Yup, my husband ran mere weeks after the doc announced it was time for me to finally start dialysis. I was ill when we got married, and he knew it was coming, but after years of my increasingly poor health, he'd found someone healthy instead.
"I've changed my mind; I really do want kids after all." (She already had 3.)
"I can't find a job I can make money at because I always have to have one that will pay for your insurance." (She worked for a hospital, and could provide him with insurance once they got married.)
"I'm tired of always spending all the money on medical bills and never having anything fun. (Not like that had stopped him from running up all the credit cards, even when I spent all my time trying to keep a cap on all our spending.)
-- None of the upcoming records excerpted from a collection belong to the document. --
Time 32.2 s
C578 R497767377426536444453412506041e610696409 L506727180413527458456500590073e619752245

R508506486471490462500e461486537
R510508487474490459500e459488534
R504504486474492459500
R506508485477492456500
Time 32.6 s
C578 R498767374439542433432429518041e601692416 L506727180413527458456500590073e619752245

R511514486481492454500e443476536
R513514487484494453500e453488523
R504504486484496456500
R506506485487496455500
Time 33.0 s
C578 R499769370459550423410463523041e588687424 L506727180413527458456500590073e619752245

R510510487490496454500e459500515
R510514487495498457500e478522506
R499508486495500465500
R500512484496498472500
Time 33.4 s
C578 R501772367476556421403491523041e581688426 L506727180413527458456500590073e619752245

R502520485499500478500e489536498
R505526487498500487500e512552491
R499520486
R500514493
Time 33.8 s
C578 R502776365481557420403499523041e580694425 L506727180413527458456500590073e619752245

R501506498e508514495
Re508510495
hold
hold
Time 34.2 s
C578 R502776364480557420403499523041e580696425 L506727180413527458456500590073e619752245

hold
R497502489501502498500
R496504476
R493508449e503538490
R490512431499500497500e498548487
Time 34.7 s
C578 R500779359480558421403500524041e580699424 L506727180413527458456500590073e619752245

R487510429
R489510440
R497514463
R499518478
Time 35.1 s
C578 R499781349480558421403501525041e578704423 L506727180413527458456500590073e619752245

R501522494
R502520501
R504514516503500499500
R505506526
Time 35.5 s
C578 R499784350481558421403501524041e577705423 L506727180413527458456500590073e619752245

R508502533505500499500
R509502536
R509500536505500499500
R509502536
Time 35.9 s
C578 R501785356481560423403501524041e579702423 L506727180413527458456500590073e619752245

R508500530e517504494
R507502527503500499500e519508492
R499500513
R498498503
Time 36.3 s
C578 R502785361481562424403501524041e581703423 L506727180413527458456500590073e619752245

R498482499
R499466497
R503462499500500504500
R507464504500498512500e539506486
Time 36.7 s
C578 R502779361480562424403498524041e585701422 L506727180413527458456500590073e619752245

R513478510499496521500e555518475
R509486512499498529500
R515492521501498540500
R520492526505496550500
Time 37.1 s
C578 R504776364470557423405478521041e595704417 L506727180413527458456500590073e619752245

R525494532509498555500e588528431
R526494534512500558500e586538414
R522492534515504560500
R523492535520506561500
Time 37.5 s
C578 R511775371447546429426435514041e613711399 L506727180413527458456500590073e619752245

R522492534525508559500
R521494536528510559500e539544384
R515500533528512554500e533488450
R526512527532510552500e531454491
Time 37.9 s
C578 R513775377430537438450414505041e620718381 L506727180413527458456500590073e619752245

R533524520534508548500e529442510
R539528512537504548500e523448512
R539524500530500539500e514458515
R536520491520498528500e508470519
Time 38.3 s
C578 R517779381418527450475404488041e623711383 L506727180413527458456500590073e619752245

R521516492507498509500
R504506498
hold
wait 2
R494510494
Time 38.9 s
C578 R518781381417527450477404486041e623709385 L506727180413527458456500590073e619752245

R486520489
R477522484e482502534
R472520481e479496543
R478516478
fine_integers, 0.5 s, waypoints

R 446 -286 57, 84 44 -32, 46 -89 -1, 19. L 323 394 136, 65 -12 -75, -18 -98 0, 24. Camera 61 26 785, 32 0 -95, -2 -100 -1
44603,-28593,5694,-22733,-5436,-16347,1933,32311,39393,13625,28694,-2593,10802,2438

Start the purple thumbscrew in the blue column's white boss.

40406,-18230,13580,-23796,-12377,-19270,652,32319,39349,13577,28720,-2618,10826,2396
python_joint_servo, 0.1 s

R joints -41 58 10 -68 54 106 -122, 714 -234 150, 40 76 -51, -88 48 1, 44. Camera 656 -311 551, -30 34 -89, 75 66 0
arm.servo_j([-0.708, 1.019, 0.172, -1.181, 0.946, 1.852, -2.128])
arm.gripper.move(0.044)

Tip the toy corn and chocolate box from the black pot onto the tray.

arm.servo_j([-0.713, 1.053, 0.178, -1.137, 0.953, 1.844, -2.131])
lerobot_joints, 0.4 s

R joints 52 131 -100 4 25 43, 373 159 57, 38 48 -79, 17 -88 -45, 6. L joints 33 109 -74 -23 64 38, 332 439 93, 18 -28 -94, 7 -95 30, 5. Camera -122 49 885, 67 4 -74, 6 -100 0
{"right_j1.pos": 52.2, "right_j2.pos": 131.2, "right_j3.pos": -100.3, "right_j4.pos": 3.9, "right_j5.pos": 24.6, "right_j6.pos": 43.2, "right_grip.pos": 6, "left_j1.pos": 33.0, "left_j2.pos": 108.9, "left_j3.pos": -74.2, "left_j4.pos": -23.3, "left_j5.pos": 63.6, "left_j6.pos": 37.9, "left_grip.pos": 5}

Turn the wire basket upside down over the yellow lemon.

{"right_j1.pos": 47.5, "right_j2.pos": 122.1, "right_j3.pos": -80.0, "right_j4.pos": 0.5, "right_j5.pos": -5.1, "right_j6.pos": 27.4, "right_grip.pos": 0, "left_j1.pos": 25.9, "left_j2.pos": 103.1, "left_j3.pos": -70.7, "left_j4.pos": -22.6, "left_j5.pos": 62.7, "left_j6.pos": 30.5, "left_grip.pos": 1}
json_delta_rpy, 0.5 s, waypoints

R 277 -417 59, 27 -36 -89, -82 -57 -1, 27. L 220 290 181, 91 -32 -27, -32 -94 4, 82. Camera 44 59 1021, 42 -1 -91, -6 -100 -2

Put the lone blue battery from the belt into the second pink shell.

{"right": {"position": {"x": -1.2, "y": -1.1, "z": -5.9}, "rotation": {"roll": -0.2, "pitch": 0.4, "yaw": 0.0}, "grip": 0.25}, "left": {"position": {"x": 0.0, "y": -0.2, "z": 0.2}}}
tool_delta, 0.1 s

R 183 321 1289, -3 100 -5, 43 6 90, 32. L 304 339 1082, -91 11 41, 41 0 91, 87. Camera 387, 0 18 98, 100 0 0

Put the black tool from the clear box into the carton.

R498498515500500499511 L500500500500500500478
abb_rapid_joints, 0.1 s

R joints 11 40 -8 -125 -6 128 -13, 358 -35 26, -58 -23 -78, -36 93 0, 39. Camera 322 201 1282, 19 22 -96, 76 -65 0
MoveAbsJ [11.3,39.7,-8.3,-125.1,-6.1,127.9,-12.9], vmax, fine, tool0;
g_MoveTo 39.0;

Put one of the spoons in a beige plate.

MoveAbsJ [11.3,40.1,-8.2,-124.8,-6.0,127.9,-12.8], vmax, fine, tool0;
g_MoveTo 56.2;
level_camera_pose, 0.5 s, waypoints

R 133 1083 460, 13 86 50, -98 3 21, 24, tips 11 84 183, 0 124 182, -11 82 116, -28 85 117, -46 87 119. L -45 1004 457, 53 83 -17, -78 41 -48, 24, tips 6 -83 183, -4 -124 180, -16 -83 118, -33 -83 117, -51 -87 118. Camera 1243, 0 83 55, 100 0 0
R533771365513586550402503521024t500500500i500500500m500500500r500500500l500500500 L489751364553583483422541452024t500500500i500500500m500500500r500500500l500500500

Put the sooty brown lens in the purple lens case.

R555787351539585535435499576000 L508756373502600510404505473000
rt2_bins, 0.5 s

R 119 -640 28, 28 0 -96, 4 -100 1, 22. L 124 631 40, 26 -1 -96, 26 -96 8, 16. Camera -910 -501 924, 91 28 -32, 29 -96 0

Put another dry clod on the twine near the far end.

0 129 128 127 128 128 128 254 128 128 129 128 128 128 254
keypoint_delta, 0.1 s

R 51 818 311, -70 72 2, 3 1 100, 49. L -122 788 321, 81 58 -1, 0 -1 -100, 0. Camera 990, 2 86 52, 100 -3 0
"I can solve her problems: I can't fix anything for you." (She needed a dad and someone who could help fix her house, both easier to provide than care-giving or a kidney.)
"You're so strong, you don't need me like she does." (So if I'd curled up in a corner and whimpered instead of being active and doing as much as I could to deal with things myself, that would have been better?)
and the best one of all...."I'd didn't think it would be this bad for this long." ( Sorry, I'll try to die faster next time!)
Unfortunately, it seems to be pretty common when there's a chronic illness involved. I see it here on IHD, and I see a lot of it at the cancer support group I volunteer at.
I do try hard to rise above the urge to gloat when I hear that he's miserable now, still underemployed because he still can't find any full time job, let alone that "perfect job," raising kids that aren't his, bankrupt because without someone to trying to rein in his spending, he went completely overboard with buying toys, and also because he had no idea how much kids cost. He wants a divorce and can't afford one. (I can manage not to laugh sometimes. Not always!)
I consider myself well divorced, actually. I've had to cut off any contact with him because he wouldn't stop trying to get me to take him back. I'm sure I look much more attractive now, off dialysis with a working transplant, and living in a new place and oh, yeah, let's not forget, with a tidy little inheritance that would pay off all his bills.
Seriously, jm - If the counseling doesn't help, I can tell you it's hell going through it, on top of everything else that goes with being sick, but I promise it's survivable. I can poke fun now, but it took me a lot of tears and anger to get to this point.